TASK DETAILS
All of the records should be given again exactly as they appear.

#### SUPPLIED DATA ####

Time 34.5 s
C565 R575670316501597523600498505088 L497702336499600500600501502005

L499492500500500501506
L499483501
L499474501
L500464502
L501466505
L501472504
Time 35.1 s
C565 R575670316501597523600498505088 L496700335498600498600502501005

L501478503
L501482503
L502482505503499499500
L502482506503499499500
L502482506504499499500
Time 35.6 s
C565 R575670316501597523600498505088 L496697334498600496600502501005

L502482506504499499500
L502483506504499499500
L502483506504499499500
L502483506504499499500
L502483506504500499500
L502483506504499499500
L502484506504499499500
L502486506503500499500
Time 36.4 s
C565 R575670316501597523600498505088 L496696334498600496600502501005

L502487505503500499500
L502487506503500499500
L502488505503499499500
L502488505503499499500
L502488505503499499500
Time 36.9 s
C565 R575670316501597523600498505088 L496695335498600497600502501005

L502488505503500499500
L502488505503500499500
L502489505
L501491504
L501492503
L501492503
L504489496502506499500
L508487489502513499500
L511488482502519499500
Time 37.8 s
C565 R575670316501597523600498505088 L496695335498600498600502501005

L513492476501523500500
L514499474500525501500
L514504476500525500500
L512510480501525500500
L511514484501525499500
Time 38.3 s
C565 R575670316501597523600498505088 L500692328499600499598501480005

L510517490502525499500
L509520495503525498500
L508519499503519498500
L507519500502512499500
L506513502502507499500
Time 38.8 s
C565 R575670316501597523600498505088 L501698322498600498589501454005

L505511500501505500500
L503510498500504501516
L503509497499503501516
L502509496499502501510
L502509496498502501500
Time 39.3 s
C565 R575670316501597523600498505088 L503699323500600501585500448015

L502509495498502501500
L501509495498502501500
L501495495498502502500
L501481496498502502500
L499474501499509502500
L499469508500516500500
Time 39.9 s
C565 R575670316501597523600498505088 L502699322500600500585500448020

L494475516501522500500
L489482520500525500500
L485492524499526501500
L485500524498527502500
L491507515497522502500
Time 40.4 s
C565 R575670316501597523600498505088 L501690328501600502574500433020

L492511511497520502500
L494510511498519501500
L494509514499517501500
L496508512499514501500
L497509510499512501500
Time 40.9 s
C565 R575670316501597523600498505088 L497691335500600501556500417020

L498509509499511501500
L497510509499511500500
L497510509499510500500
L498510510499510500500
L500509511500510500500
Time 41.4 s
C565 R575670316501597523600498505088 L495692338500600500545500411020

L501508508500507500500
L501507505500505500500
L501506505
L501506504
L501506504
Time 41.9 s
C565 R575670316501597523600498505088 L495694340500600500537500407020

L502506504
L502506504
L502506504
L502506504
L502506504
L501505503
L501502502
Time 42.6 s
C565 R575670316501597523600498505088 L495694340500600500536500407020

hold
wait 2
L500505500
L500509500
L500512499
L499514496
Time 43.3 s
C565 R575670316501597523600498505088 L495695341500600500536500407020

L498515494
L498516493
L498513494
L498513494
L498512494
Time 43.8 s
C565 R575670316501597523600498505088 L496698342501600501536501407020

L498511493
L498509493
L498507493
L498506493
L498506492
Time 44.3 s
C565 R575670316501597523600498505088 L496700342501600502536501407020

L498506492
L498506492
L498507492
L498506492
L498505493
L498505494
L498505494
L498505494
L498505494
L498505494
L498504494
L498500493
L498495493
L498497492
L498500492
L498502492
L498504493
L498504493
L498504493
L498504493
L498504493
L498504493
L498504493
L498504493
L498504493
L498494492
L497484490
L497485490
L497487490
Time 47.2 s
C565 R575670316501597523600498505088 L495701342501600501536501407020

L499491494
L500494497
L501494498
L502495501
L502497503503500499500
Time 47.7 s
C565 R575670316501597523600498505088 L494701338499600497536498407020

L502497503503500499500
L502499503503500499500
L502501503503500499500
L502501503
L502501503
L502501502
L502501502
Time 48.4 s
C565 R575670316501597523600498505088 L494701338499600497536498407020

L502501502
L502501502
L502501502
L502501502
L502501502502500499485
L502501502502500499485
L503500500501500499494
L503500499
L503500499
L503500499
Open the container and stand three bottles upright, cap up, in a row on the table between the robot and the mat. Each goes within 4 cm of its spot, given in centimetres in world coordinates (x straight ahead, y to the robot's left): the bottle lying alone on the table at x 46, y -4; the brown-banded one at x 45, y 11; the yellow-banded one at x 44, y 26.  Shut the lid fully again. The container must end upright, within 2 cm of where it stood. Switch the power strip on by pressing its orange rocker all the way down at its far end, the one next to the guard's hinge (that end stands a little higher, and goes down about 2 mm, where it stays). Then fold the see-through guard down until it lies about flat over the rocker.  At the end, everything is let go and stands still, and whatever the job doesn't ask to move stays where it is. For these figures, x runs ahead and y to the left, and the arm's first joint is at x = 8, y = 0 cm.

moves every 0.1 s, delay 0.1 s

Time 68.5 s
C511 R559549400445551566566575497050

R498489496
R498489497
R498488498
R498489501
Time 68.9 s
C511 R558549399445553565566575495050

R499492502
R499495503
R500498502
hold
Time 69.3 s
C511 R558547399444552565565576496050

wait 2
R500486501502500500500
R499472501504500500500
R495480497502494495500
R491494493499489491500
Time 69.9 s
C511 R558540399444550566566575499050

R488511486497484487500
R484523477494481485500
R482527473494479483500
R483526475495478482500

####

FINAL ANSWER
Time 34.5 s
C565 R575670316501597523600498505088 L497702336499600500600501502005

L499492500500500501506
L499483501
L499474501
L500464502
L501466505
L501472504
Time 35.1 s
C565 R575670316501597523600498505088 L496700335498600498600502501005

L501478503
L501482503
L502482505503499499500
L502482506503499499500
L502482506504499499500
Time 35.6 s
C565 R575670316501597523600498505088 L496697334498600496600502501005

L502482506504499499500
L502483506504499499500
L502483506504499499500
L502483506504499499500
L502483506504500499500
L502483506504499499500
L502484506504499499500
L502486506503500499500
Time 36.4 s
C565 R575670316501597523600498505088 L496696334498600496600502501005

L502487505503500499500
L502487506503500499500
L502488505503499499500
L502488505503499499500
L502488505503499499500
Time 36.9 s
C565 R575670316501597523600498505088 L496695335498600497600502501005

L502488505503500499500
L502488505503500499500
L502489505
L501491504
L501492503
L501492503
L504489496502506499500
L508487489502513499500
L511488482502519499500
Time 37.8 s
C565 R575670316501597523600498505088 L496695335498600498600502501005

L513492476501523500500
L514499474500525501500
L514504476500525500500
L512510480501525500500
L511514484501525499500
Time 38.3 s
C565 R575670316501597523600498505088 L500692328499600499598501480005

L510517490502525499500
L509520495503525498500
L508519499503519498500
L507519500502512499500
L506513502502507499500
Time 38.8 s
C565 R575670316501597523600498505088 L501698322498600498589501454005

L505511500501505500500
L503510498500504501516
L503509497499503501516
L502509496499502501510
L502509496498502501500
Time 39.3 s
C565 R575670316501597523600498505088 L503699323500600501585500448015

L502509495498502501500
L501509495498502501500
L501495495498502502500
L501481496498502502500
L499474501499509502500
L499469508500516500500
Time 39.9 s
C565 R575670316501597523600498505088 L502699322500600500585500448020

L494475516501522500500
L489482520500525500500
L485492524499526501500
L485500524498527502500
L491507515497522502500
Time 40.4 s
C565 R575670316501597523600498505088 L501690328501600502574500433020

L492511511497520502500
L494510511498519501500
L494509514499517501500
L496508512499514501500
L497509510499512501500
Time 40.9 s
C565 R575670316501597523600498505088 L497691335500600501556500417020

L498509509499511501500
L497510509499511500500
L497510509499510500500
L498510510499510500500
L500509511500510500500
Time 41.4 s
C565 R575670316501597523600498505088 L495692338500600500545500411020

L501508508500507500500
L501507505500505500500
L501506505
L501506504
L501506504
Time 41.9 s
C565 R575670316501597523600498505088 L495694340500600500537500407020

L502506504
L502506504
L502506504
L502506504
L502506504
L501505503
L501502502
Time 42.6 s
C565 R575670316501597523600498505088 L495694340500600500536500407020

hold
wait 2
L500505500
L500509500
L500512499
L499514496
Time 43.3 s
C565 R575670316501597523600498505088 L495695341500600500536500407020

L498515494
L498516493
L498513494
L498513494
L498512494
Time 43.8 s
C565 R575670316501597523600498505088 L496698342501600501536501407020

L498511493
L498509493
L498507493
L498506493
L498506492
Time 44.3 s
C565 R575670316501597523600498505088 L496700342501600502536501407020

L498506492
L498506492
L498507492
L498506492
L498505493
L498505494
L498505494
L498505494
L498505494
L498505494
L498504494
L498500493
L498495493
L498497492
L498500492
L498502492
L498504493
L498504493
L498504493
L498504493
L498504493
L498504493
L498504493
L498504493
L498504493
L498494492
L497484490
L497485490
L497487490
Time 47.2 s
C565 R575670316501597523600498505088 L495701342501600501536501407020

L499491494
L500494497
L501494498
L502495501
L502497503503500499500
Time 47.7 s
C565 R575670316501597523600498505088 L494701338499600497536498407020

L502497503503500499500
L502499503503500499500
L502501503503500499500
L502501503
L502501503
L502501502
L502501502
Time 48.4 s
C565 R575670316501597523600498505088 L494701338499600497536498407020

L502501502
L502501502
L502501502
L502501502
L502501502502500499485
L502501502502500499485
L503500500501500499494
L503500499
L503500499
L503500499
Open the container and stand three bottles upright, cap up, in a row on the table between the robot and the mat. Each goes within 4 cm of its spot, given in centimetres in world coordinates (x straight ahead, y to the robot's left): the bottle lying alone on the table at x 46, y -4; the brown-banded one at x 45, y 11; the yellow-banded one at x 44, y 26.  Shut the lid fully again. The container must end upright, within 2 cm of where it stood. Switch the power strip on by pressing its orange rocker all the way down at its far end, the one next to the guard's hinge (that end stands a little higher, and goes down about 2 mm, where it stays). Then fold the see-through guard down until it lies about flat over the rocker.  At the end, everything is let go and stands still, and whatever the job doesn't ask to move stays where it is. For these figures, x runs ahead and y to the left, and the arm's first joint is at x = 8, y = 0 cm.

moves every 0.1 s, delay 0.1 s

Time 68.5 s
C511 R559549400445551566566575497050

R498489496
R498489497
R498488498
R498489501
Time 68.9 s
C511 R558549399445553565566575495050

R499492502
R499495503
R500498502
hold
Time 69.3 s
C511 R558547399444552565565576496050

wait 2
R500486501502500500500
R499472501504500500500
R495480497502494495500
R491494493499489491500
Time 69.9 s
C511 R558540399444550566566575499050

R488511486497484487500
R484523477494481485500
R482527473494479483500
R483526475495478482500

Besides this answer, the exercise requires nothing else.